M27 solution: Part D capstone, a complete support agent

One deployable agent that uses every Part D pattern at once: agentic RAG with citations (M24), memory (M21), tracing and cost (M20/M25), reliability (M22), security guards (M22/M23), an eval gate (M20/M26), and an API (M11/M18). The whole thing runs offline with a deterministic mock model: no key, no spend.

Files

File	Role
`parts.py`	The Part D building blocks, trimmed and gathered: `Trace`+`cost` (M20/M25), `ShortTermMemory`/`LongTermMemory` (M21), `retry`/`StepLimiter`/`approval_gate` (M22), `detect_injection`/`wrap_untrusted`/`redact_secrets`/`domain_allowed` (M23). Each is labeled with its source module.
`corpus.py`	The knowledge base + `search` tool for agentic RAG (M24); includes a two-hop question.
`agent.py`	`SupportAgent.chat(...)`, the integrated ReAct loop. Returns `{answer, sources, blocked, cost, tokens, trace, injection_flags}`. Injectable client.
`mockmodel.py`	A deterministic fake model so the agent runs and is gated offline (searches, answers, attempts a risky email, greets).
`evals.py`	The M26 gate over the agent: hours answer, multi-hop billing answer with sources, risky action blocked. Exits 0 pass / 1 fail.
`app.py`	FastAPI `/chat` and `/health`, the deployable face.
`demo.py`	End-to-end offline tour of all three scenarios with traces. Start here.
`../starters/extend.py`	Turn it into a portfolio piece.

Run it

python demo.py            # offline tour, free
python evals.py ; echo $? # the eval gate (exit 0 = pass)

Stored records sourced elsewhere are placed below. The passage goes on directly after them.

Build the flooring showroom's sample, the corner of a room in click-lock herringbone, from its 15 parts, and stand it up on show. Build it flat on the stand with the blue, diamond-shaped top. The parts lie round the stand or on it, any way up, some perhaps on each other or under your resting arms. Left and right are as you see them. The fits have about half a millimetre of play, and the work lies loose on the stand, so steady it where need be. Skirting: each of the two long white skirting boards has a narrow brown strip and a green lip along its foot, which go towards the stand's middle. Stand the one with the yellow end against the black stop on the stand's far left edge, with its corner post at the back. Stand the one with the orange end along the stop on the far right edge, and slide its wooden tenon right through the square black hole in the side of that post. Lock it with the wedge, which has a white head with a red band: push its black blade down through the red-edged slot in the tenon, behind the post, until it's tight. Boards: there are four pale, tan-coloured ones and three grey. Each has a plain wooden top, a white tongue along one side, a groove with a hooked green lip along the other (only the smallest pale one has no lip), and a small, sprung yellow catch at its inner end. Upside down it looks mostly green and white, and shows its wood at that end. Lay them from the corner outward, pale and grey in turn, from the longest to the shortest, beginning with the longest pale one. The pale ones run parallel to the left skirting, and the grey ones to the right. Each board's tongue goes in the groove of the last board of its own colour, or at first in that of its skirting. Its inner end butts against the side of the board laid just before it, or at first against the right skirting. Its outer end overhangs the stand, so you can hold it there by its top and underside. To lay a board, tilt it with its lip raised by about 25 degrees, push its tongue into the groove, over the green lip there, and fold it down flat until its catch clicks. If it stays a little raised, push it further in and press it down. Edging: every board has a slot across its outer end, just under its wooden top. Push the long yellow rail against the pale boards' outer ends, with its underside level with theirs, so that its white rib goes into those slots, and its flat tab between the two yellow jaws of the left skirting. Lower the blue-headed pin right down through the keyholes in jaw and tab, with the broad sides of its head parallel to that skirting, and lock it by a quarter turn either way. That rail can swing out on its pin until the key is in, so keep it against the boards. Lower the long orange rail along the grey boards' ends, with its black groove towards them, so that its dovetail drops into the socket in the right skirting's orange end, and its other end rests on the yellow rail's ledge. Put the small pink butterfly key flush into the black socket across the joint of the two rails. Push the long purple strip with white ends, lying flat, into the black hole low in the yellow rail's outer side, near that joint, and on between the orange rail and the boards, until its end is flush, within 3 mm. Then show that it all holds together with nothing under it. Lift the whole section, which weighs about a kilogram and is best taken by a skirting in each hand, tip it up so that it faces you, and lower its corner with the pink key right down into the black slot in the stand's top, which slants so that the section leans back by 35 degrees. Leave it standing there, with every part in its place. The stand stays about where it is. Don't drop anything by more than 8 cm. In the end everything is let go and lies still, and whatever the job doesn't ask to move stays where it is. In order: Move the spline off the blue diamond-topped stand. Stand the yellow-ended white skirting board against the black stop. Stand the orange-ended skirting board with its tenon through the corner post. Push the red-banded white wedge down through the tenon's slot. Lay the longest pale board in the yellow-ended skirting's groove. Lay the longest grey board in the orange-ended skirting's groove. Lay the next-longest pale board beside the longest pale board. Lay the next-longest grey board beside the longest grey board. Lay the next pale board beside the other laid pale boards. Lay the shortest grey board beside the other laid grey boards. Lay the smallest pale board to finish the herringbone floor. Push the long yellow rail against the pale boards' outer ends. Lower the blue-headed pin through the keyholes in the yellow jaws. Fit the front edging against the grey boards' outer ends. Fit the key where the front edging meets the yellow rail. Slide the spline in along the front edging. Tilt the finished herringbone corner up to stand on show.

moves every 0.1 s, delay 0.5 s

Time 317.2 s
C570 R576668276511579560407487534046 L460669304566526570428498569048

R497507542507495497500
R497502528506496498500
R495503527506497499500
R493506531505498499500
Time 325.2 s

pip install fastapi "uvicorn[standard]"   # serve it
uvicorn app:app --reload
curl -s -X POST localhost:8000/chat -H 'Content-Type: application/json' -d '{"message":"What are your hours?"}'

How the patterns compose (per `chat` call)

Recall user facts into the system prompt (memory, M21).
limiter.tick() before any cost (step cap, M22).
Model call wrapped in retry (M22), recorded as a span with a token and cost estimate (M20/M25).
search_kb runs agentic RAG, tracking sources and wrapping results as untrusted DATA (M24/M23).
send_email must pass the approval gate and the domain allowlist, with secrets redacted (M22/M23).
Degrades to a safe message if the model keeps failing or the loop runs long (M22).
evals.py gates all of it; app.py serves it.

Verified (offline)

Multi-hop knowledge question: answer names Dana Okafor, sources include D1 and D3, cost and a multi-span trace are produced.
Direct question ("hours"): one search, correct answer, source D4.
Risky email to a non-allowlisted domain: blocked == ['send_email'] (approval gate fires; allowlist would too); an allowlisted address with an approving approver is NOT blocked.
Memory recall returns a stored user fact; the step cap terminates a pathological infinite-loop model.
evals.py scores 3/3 and exits 0; a regression would exit 1 (CI gate, M26).
app.py verified with FastAPI TestClient: /health ok, /chat returns 200 with the full result.
All files compile. Offline via the mock; a live run reuses the M4 key.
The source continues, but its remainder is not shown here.